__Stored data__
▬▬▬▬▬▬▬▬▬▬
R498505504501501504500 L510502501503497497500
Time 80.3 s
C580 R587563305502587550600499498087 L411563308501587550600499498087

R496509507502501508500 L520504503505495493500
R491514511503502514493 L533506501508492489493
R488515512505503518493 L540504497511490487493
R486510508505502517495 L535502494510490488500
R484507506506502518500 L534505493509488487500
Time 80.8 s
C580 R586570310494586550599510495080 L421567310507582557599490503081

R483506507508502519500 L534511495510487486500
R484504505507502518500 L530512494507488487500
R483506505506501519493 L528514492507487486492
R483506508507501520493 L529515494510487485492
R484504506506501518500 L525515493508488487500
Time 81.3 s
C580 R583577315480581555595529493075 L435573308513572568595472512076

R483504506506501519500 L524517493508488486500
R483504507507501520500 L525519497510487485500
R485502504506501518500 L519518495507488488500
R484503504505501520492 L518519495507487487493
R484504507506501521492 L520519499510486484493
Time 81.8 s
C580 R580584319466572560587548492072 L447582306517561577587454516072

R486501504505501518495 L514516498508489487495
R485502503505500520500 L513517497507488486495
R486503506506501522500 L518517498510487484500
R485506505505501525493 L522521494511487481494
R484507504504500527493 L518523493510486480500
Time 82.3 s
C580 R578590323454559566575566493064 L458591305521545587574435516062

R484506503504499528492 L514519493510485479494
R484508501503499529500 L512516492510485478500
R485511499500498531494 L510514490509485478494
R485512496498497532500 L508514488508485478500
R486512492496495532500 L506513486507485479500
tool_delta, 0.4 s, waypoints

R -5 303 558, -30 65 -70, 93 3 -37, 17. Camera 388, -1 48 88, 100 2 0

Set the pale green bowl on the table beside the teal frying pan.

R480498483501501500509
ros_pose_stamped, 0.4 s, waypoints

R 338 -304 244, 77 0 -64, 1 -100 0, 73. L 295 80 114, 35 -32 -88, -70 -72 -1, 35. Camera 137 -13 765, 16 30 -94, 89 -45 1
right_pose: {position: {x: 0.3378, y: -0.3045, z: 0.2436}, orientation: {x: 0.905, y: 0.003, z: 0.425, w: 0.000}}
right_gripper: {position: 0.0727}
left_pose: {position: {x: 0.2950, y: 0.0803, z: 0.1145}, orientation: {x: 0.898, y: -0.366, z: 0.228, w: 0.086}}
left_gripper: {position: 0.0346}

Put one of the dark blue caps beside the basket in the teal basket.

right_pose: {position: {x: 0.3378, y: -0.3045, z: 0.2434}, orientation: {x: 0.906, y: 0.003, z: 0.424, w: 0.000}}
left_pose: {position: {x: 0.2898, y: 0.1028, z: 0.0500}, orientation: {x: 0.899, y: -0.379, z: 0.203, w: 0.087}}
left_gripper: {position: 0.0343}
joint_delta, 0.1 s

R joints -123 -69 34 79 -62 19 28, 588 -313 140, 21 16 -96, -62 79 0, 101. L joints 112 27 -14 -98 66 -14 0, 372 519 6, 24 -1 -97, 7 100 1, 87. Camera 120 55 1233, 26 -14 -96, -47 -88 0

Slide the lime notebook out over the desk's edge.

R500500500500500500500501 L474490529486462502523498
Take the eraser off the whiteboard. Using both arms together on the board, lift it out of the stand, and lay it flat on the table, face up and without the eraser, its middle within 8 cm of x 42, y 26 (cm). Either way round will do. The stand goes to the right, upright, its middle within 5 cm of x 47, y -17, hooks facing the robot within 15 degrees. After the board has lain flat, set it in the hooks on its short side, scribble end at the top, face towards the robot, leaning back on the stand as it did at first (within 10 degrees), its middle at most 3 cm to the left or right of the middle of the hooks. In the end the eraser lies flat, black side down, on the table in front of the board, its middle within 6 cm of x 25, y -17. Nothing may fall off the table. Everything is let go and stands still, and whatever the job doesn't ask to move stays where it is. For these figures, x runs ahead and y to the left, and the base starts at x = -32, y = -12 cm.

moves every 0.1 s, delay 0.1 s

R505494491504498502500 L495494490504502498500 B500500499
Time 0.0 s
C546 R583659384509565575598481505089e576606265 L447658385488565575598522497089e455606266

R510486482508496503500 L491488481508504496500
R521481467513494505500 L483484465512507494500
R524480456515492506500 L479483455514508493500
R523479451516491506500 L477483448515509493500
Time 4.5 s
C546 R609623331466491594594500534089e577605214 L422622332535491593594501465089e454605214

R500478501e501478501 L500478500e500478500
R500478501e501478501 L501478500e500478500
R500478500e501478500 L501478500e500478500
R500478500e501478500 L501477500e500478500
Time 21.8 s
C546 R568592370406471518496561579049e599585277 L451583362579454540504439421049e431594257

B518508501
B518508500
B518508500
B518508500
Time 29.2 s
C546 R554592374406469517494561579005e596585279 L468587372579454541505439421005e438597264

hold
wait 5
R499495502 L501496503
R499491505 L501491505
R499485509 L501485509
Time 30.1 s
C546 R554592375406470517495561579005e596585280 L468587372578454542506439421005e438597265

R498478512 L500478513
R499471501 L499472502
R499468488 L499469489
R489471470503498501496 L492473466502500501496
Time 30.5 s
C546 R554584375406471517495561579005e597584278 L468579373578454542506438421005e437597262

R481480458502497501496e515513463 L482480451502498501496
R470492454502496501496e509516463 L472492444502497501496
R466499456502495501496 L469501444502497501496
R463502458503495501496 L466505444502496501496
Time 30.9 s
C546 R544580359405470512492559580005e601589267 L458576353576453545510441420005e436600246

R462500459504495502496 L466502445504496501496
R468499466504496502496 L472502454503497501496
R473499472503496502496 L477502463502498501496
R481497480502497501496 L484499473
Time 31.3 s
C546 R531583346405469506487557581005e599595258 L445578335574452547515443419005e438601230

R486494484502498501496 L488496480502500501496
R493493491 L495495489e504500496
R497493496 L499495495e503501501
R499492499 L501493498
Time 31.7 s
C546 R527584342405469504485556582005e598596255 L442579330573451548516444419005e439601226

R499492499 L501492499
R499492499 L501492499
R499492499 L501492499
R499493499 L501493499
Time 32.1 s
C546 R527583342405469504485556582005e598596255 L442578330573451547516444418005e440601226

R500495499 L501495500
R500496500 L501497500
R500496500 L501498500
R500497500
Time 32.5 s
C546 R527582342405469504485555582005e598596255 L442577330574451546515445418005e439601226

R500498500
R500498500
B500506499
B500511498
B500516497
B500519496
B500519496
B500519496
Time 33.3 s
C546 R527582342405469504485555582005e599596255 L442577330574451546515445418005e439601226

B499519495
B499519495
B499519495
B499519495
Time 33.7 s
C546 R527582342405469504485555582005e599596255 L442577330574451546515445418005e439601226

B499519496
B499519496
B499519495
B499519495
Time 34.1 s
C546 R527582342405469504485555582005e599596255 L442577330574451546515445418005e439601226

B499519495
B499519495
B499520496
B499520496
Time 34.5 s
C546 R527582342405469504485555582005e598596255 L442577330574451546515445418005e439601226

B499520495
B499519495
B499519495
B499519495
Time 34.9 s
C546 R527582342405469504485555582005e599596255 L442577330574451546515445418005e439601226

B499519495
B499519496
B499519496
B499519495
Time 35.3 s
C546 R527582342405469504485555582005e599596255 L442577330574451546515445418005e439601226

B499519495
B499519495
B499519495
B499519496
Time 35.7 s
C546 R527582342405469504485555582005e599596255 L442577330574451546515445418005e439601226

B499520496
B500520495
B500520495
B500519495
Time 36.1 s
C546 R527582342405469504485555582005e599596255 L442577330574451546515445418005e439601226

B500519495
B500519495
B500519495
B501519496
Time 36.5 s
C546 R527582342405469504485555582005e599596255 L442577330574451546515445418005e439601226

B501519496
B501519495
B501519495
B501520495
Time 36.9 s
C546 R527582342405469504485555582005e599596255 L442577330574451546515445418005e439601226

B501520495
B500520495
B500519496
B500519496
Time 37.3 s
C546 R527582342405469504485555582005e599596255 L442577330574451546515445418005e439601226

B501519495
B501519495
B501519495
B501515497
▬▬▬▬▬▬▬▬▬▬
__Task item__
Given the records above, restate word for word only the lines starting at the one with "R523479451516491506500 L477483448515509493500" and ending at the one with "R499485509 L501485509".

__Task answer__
R523479451516491506500 L477483448515509493500
Time 4.5 s
C546 R609623331466491594594500534089e577605214 L422622332535491593594501465089e454605214

R500478501e501478501 L500478500e500478500
R500478501e501478501 L501478500e500478500
R500478500e501478500 L501478500e500478500
R500478500e501478500 L501477500e500478500
Time 21.8 s
C546 R568592370406471518496561579049e599585277 L451583362579454540504439421049e431594257

B518508501
B518508500
B518508500
B518508500
Time 29.2 s
C546 R554592374406469517494561579005e596585279 L468587372579454541505439421005e438597264

hold
wait 5
R499495502 L501496503
R499491505 L501491505
R499485509 L501485509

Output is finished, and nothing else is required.